Ultrasound of kidneys to rule out unilateral renal agenesis.

 

Bone density scan (DXA) to findosteoporosis or osteopenia.

 

The initial treatment is for the development of the secondary sexual characteristics normally seen at puberty.

 

Subsequently, continued hormone replacement therapy is required for both males and females to maintain sexual function, bone health, libido and general wellbeing.

 

Testosterone replacement therapy is required for the maintenance of normal muscle mass in males.

 

For male infants with suspected KS/CHH correcting  un-descended testes and micropenis if present with the use or surgery or gonadotropin or DHT treatment may be needed.

Females with KS do not require any treatment before adolescence.
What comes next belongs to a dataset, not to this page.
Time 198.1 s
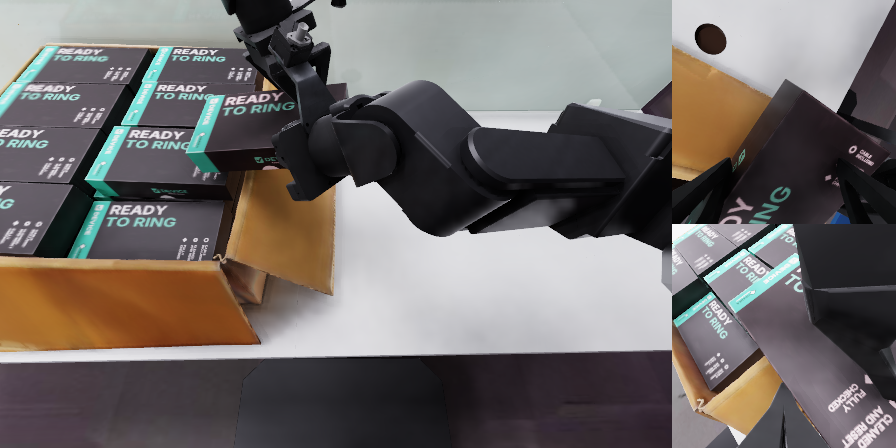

No treatments exist for anosmia, mirror movement of the hands or the absence of one kidney.

 

Therapies: 

 

Sex hormone replacement +testosterone or estrogen & progesterone.

 

Gonadotropin therapy

 

GnRH pulsatile therapy.

 

Hormone replacement therapy will not normally induce fertility in either males or females.

 

Gonadotropin therapy can be used in order to achieve fertility for some people.

 

In males with KS/CHH, infertility is primarily due the lack of sperm production within the testes, and their production can be achieved through either the use of GnRH administered via a micro infusion pump or through the use of gonadotropin injections (hCG, FSH, hMG). 

 

In females with KS/CHH, infertility is primarily due to the lack of maturation of eggs located within the ovaries. 

 

Ovulation induction can be achieved  by pulsatile GnRH therapy or alternatively with gonadotropin injections (hCG, FSH, hMG) given at set intervals to trigger the maturation and release of the egg for natural conception.

 

Kallmann syndrome occurs about 4 times more often in males than females, but is only 2.5 times more common among males in familial cases.